I suggest that on a hot summer day, treat yourself to mint ice cream, which is prepared very simply, and turns out delicious, tender and refreshing. For serving, you can prepare sand baskets with strawberries, which will serve as a great addition to the dessert.
Wash the mint leaves and dry them on a towel (we don't need extra moisture). Put the mint leaves in a dry blender, add 100 ml. cream and grind until smooth.
Transfer the resulting mass to a saucepan, add another 100 ml. cream, put on fire, bring to a boil. Remove from the stove and allow to cool to room temperature (during this time, the cream will absorb all the mint flavor). Then strain through a fine sieve. Remove the strained cream to the refrigerator for at least 1 hour, they will rise better when cooled. After an hour, add the remaining 200 ml of cream to the mint cream and beat it with a mixer at high speed until it reaches stable peaks. Then add the condensed milk and beat again with a mixer.
Put the future ice cream in a container and put it in the freezer, taking out and stirring the mass every 30-40 minutes for the first 3 hours. Then leave for another 2 - 3 hours and the ice cream is ready.
For serving ice cream, I prepared chocolate baskets with strawberries. To do this, put the cookies in a blender and chop them into small crumbs. Transfer the crumbs to a bowl, add the melted butter and mix well.

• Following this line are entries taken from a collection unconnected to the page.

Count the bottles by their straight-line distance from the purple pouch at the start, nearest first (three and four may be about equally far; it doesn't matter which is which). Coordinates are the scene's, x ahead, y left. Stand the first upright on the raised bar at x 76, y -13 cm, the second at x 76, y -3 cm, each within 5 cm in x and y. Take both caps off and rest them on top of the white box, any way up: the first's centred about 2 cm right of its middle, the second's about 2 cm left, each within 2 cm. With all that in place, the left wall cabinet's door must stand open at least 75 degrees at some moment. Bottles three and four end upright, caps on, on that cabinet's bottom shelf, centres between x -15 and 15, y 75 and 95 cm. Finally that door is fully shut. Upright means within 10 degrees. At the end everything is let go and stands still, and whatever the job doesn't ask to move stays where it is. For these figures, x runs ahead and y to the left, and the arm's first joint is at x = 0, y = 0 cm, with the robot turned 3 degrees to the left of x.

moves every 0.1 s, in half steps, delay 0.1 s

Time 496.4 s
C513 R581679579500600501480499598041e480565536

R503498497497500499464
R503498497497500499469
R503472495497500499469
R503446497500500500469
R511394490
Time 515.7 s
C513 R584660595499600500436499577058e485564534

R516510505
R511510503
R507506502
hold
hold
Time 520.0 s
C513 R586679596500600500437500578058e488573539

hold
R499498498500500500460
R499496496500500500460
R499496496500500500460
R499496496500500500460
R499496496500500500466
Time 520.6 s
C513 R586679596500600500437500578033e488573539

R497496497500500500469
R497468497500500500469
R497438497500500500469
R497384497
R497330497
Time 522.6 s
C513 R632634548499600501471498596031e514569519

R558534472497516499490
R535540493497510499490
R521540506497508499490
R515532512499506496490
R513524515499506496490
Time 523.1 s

Then add cocoa and cottage cheese. Knead the dough into an elastic ball.
Divide the dough into 4 parts and put them in molds (I have aluminum, so I covered them with food wrap, so it was easier to take out the baskets). Distribute the dough in baskets and put it in the refrigerator for 1 hour. Then carefully remove the resulting baskets, fill with jam and cut strawberries.
Put mint ice cream balls on top of the strawberries.